Have you seen that happen again since? In the future if you see this, we’d likely have to help resolve it from our side BUT there is a quick workaround for you in that you could rename the function and redeploy (after updating your code references to point to the new function) and it would likely avoid the issue with the new name.

1 Like

Still having occasional issues with this. I just tried renaming the function & the issue persists. Any idea @fool?

Here’s the full logs from the production deploy after I changed the function name:

Just triggered a “Clear cache and deploy site” & now the Function is working again… full logs:

This seems to be consistently failing on deploys now until I trigger a “Clear cache and deploy site”. @fool have any other users notices caching issues around Netlify functions?

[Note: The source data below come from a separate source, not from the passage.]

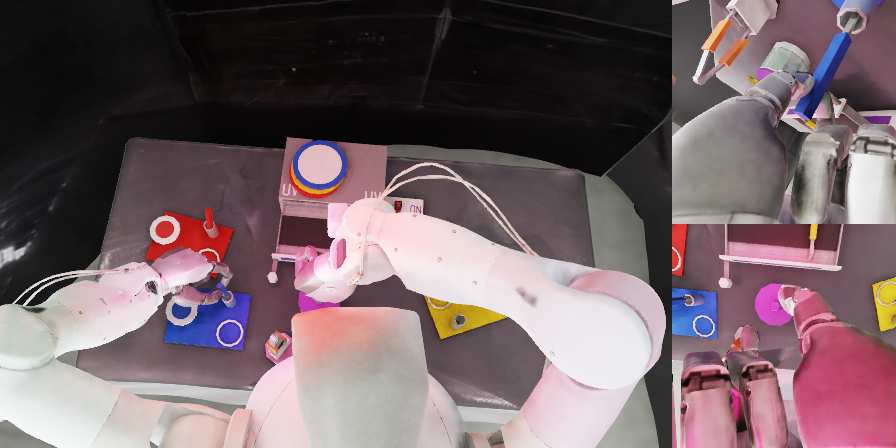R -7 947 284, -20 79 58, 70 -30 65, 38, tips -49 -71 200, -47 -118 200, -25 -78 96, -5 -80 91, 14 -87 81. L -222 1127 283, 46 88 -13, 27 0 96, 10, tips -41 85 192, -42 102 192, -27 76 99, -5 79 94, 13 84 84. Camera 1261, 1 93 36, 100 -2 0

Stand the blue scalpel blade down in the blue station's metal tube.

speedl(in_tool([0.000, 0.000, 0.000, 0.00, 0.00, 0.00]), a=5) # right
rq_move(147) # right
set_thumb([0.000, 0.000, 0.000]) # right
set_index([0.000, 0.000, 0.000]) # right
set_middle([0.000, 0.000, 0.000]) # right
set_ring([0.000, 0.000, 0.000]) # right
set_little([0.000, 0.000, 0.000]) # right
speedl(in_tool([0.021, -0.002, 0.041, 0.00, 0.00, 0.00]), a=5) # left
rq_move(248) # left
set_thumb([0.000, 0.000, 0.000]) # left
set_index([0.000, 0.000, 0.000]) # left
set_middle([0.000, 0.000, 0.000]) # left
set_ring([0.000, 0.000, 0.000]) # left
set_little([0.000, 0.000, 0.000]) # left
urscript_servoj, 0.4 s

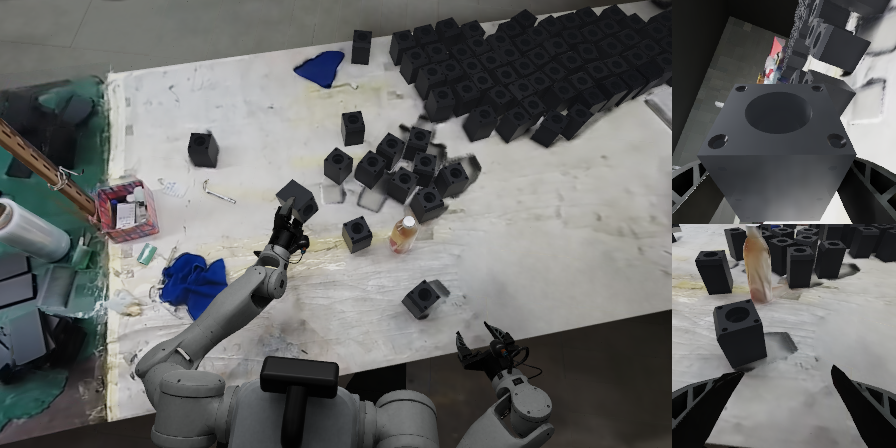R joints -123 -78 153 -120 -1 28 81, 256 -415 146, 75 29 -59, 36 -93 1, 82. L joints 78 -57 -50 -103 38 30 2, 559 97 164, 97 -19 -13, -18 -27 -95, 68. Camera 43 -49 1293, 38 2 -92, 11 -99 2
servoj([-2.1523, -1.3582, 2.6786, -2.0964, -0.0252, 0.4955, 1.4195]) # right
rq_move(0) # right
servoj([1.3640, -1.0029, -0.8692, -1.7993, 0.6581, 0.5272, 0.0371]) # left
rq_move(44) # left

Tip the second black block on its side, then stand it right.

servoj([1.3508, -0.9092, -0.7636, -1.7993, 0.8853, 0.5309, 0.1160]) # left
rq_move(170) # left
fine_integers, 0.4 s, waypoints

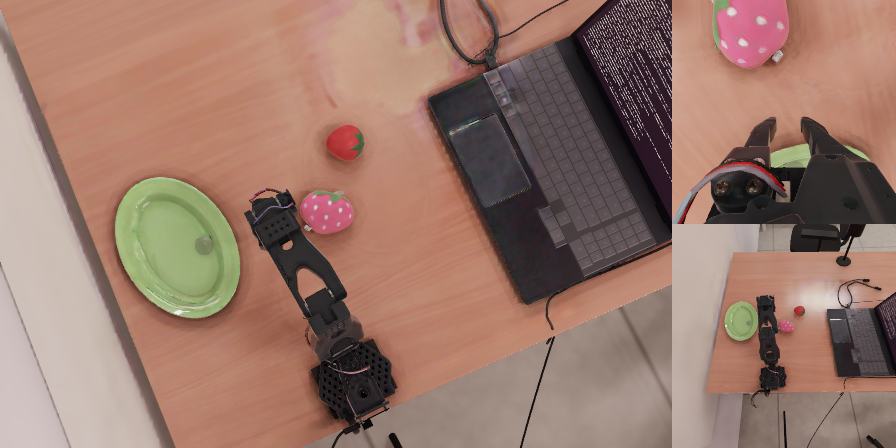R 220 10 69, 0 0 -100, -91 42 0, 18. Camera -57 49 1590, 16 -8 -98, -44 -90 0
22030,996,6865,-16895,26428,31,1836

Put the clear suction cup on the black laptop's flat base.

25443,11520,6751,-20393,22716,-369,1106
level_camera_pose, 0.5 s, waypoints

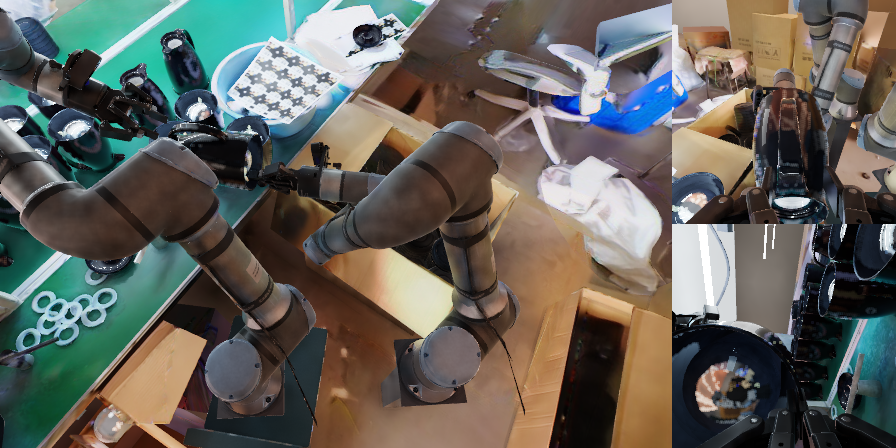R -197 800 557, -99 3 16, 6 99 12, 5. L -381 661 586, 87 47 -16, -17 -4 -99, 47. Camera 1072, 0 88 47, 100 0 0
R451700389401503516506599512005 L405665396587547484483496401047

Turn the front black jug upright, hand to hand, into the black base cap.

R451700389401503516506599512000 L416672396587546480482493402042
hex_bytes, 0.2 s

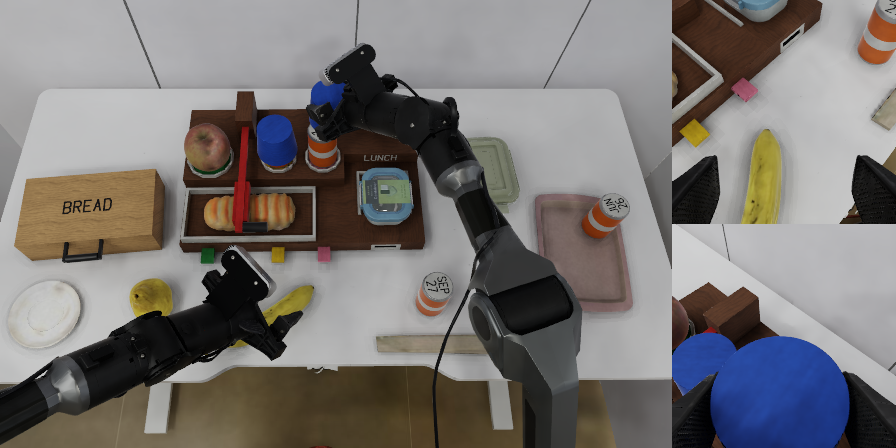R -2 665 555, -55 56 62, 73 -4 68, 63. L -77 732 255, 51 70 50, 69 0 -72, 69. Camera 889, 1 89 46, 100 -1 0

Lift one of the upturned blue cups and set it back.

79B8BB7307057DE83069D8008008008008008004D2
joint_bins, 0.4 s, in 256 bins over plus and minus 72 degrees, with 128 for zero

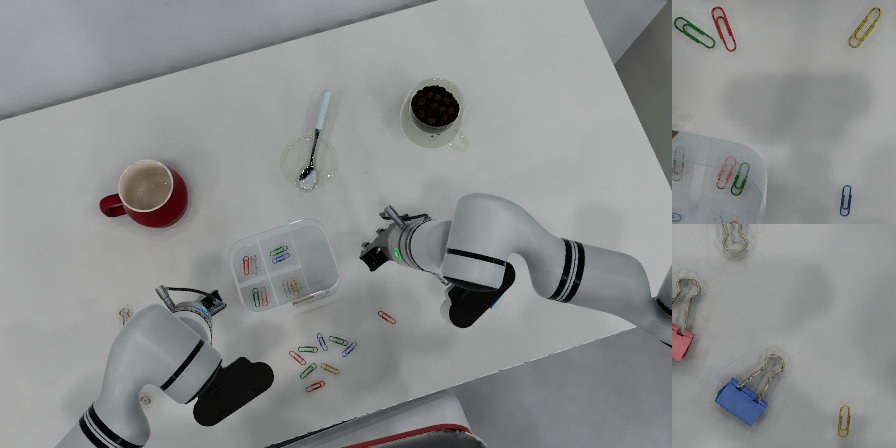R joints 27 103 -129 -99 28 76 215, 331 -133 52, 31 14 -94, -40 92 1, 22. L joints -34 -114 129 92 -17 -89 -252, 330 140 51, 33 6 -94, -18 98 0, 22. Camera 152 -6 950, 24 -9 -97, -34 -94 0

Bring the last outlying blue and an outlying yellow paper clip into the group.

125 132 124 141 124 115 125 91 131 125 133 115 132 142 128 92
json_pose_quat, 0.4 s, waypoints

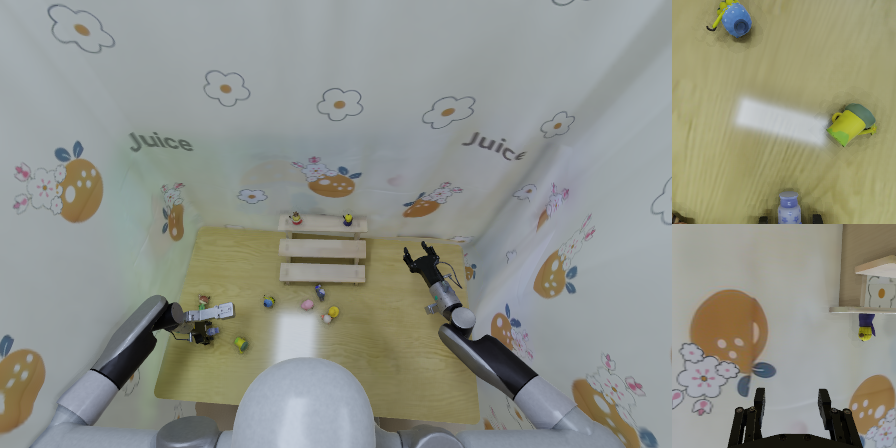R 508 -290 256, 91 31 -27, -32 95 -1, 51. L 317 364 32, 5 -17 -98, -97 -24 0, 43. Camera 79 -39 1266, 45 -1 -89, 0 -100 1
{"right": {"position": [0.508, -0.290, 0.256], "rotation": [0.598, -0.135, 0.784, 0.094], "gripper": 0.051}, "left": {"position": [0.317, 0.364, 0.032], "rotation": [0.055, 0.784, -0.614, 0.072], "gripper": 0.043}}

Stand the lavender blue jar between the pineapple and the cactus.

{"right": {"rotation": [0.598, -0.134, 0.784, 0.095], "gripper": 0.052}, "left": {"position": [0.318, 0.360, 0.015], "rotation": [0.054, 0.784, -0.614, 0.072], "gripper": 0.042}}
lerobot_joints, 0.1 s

Not specifically, no. The failure mode we’ve seen is around our CDN caching software caching pointers to old functions, rather than anything to do with how you build. Clearing cache during build will have no effects on function runtime, unless the function itself is built differently with and without cache. Can you try outputting a checksum of the function file as the last step during your build, for a build with cache and one without, to see if they differ?

If they do, we’ll suggest you debug on the build side; if they don’t, then it might be a bug on our side.

Figured out the issue - it was a bone-headed setup on my end :sweat_smile:, sorry for taking up your time.

My build steps were running in parallel & outputting to the same /dist directory, so occasionally my app build was overwriting my lambda build output. The solution was to run them sequentially:

1 Like

@futuregerald @fool I am experiencing inconsistent uptime from Netlify functions. For context, I have a browser extension that hits my Netlify functions endpoint. If I stop testing it for awhile, it will start working again. Running Netlify functions locally work well, so that has deduced the error to uptime on Netlify. Please let me know what you need / how I can resolve this.
Thanks!

hey @jsl15c - this might be related/similar, it might not. I would suggest you create a new post with more information for us - such as, your netlify name, what you have already tried, some code code we can look at, etc etc. You can include a link that references this thread if you want.

Sounds like you are maybe hitting a timeout of some kind - hard to say with the information provided.